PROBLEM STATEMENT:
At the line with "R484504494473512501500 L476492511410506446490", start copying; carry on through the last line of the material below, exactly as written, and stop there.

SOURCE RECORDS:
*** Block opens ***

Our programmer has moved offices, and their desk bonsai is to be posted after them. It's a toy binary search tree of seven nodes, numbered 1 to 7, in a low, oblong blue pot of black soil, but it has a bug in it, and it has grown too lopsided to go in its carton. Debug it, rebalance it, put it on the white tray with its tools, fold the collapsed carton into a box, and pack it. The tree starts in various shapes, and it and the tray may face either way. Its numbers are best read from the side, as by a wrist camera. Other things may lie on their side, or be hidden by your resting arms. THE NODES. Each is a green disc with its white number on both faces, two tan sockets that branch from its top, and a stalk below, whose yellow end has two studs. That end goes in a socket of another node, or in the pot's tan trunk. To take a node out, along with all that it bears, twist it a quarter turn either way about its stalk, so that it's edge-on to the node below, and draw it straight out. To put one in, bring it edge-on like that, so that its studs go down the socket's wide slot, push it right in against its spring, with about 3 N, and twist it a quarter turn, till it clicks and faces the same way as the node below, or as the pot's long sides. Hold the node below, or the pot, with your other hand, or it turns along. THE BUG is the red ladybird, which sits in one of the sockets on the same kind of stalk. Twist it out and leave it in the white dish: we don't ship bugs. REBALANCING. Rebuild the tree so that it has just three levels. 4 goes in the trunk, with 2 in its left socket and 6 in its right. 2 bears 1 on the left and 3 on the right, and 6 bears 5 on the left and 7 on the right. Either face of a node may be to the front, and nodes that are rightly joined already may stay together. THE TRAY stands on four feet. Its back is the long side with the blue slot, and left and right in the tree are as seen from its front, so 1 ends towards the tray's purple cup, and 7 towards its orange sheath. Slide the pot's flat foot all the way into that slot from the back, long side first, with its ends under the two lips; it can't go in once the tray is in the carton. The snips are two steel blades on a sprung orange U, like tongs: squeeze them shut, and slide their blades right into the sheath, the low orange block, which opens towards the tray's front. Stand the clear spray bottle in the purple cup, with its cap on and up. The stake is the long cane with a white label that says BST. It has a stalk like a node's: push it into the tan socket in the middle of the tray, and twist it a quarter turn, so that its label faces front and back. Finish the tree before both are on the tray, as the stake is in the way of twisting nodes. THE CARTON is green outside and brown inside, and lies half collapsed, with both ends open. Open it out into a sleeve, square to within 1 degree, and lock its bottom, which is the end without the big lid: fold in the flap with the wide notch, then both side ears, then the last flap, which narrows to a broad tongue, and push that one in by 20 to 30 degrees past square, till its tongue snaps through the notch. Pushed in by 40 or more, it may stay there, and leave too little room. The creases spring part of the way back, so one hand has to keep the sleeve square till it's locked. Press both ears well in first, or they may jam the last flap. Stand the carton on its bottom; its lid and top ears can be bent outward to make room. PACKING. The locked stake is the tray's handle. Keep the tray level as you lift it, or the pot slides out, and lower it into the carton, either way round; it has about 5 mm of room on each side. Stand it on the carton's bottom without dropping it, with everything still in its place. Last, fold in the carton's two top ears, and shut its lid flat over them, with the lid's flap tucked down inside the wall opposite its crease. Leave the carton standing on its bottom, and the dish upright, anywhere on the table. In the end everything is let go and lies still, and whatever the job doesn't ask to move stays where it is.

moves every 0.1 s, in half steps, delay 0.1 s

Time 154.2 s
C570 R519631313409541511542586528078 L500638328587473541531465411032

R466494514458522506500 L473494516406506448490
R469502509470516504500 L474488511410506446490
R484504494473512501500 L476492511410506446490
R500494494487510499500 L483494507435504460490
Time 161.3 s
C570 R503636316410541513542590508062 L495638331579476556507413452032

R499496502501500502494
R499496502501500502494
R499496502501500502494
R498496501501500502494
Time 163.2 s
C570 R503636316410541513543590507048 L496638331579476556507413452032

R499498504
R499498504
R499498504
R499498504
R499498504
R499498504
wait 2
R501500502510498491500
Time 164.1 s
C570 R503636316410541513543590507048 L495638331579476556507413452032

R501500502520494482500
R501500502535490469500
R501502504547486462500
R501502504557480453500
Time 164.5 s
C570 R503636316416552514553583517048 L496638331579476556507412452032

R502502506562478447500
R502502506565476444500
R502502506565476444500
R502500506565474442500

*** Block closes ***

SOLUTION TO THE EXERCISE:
R484504494473512501500 L476492511410506446490
R500494494487510499500 L483494507435504460490
Time 161.3 s
C570 R503636316410541513542590508062 L495638331579476556507413452032

R499496502501500502494
R499496502501500502494
R499496502501500502494
R498496501501500502494
Time 163.2 s
C570 R503636316410541513543590507048 L496638331579476556507413452032

R499498504
R499498504
R499498504
R499498504
R499498504
R499498504
wait 2
R501500502510498491500
Time 164.1 s
C570 R503636316410541513543590507048 L495638331579476556507413452032

R501500502520494482500
R501500502535490469500
R501502504547486462500
R501502504557480453500
Time 164.5 s
C570 R503636316416552514553583517048 L496638331579476556507412452032

R502502506562478447500
R502502506565476444500
R502502506565476444500
R502500506565474442500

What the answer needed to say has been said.